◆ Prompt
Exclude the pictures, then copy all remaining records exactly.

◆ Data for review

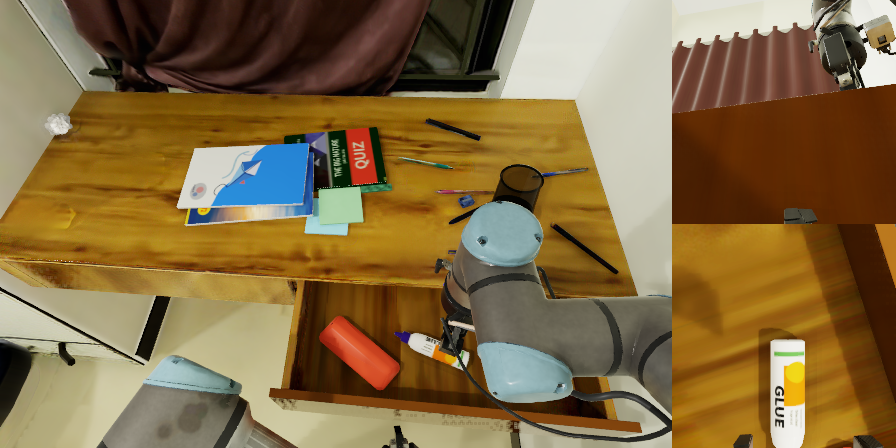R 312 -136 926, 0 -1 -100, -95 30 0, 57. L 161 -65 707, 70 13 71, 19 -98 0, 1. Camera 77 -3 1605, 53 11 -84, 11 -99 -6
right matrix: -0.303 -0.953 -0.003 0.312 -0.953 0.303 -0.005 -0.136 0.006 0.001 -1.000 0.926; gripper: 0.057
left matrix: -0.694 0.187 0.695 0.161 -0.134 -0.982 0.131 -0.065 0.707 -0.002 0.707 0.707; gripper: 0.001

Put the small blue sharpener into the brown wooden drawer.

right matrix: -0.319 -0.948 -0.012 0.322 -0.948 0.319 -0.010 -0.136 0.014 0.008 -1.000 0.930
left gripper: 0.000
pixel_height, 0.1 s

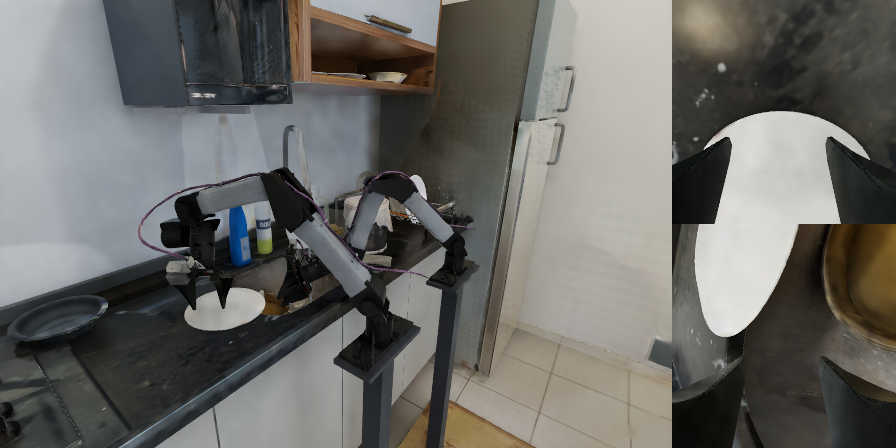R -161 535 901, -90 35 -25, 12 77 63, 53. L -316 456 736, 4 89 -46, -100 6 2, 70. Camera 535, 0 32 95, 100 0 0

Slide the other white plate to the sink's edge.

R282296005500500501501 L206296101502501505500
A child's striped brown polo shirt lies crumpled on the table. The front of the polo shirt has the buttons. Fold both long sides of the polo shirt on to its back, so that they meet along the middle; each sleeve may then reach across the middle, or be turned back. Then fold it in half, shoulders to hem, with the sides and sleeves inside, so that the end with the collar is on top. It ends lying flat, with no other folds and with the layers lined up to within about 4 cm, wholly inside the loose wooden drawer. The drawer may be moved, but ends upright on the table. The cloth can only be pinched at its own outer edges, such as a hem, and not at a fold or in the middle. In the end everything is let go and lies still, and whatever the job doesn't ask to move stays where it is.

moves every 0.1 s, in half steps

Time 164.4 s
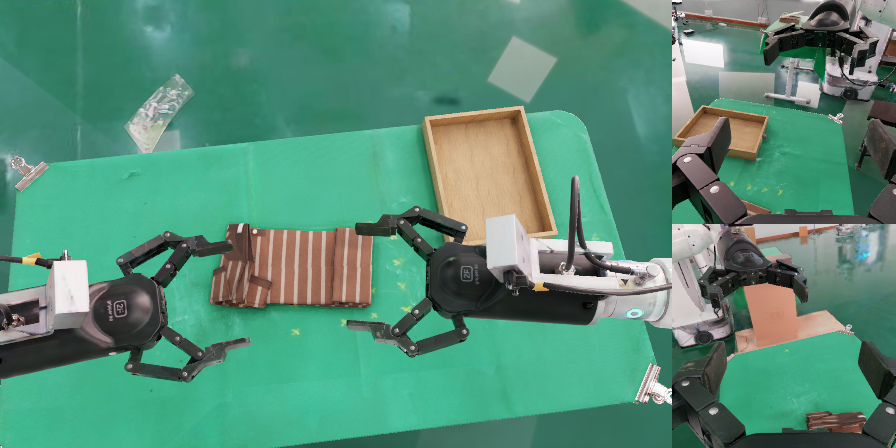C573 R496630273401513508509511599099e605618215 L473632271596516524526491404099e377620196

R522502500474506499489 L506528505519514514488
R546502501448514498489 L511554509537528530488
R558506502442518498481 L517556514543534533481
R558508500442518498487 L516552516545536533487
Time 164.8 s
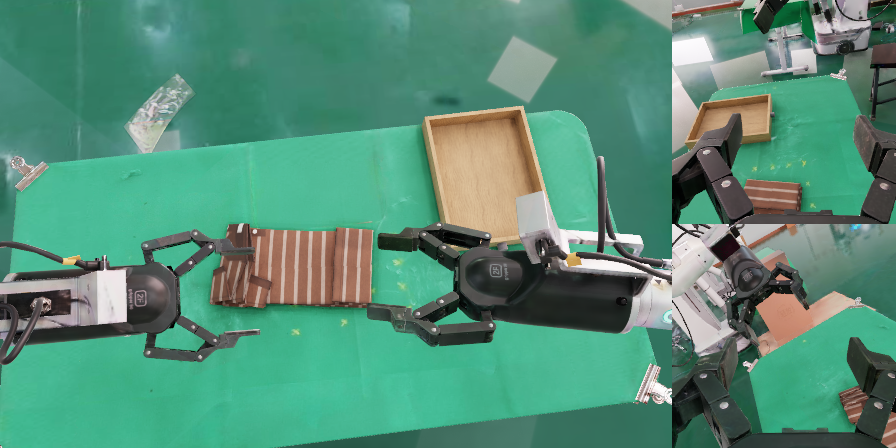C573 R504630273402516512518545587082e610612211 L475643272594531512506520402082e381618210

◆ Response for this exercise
R 312 -136 926, 0 -1 -100, -95 30 0, 57. L 161 -65 707, 70 13 71, 19 -98 0, 1. Camera 77 -3 1605, 53 11 -84, 11 -99 -6
right matrix: -0.303 -0.953 -0.003 0.312 -0.953 0.303 -0.005 -0.136 0.006 0.001 -1.000 0.926; gripper: 0.057
left matrix: -0.694 0.187 0.695 0.161 -0.134 -0.982 0.131 -0.065 0.707 -0.002 0.707 0.707; gripper: 0.001

Put the small blue sharpener into the brown wooden drawer.

right matrix: -0.319 -0.948 -0.012 0.322 -0.948 0.319 -0.010 -0.136 0.014 0.008 -1.000 0.930
left gripper: 0.000
pixel_height, 0.1 s

R -161 535 901, -90 35 -25, 12 77 63, 53. L -316 456 736, 4 89 -46, -100 6 2, 70. Camera 535, 0 32 95, 100 0 0

Slide the other white plate to the sink's edge.

R282296005500500501501 L206296101502501505500
A child's striped brown polo shirt lies crumpled on the table. The front of the polo shirt has the buttons. Fold both long sides of the polo shirt on to its back, so that they meet along the middle; each sleeve may then reach across the middle, or be turned back. Then fold it in half, shoulders to hem, with the sides and sleeves inside, so that the end with the collar is on top. It ends lying flat, with no other folds and with the layers lined up to within about 4 cm, wholly inside the loose wooden drawer. The drawer may be moved, but ends upright on the table. The cloth can only be pinched at its own outer edges, such as a hem, and not at a fold or in the middle. In the end everything is let go and lies still, and whatever the job doesn't ask to move stays where it is.

moves every 0.1 s, in half steps

Time 164.4 s
C573 R496630273401513508509511599099e605618215 L473632271596516524526491404099e377620196

R522502500474506499489 L506528505519514514488
R546502501448514498489 L511554509537528530488
R558506502442518498481 L517556514543534533481
R558508500442518498487 L516552516545536533487
Time 164.8 s
C573 R504630273402516512518545587082e610612211 L475643272594531512506520402082e381618210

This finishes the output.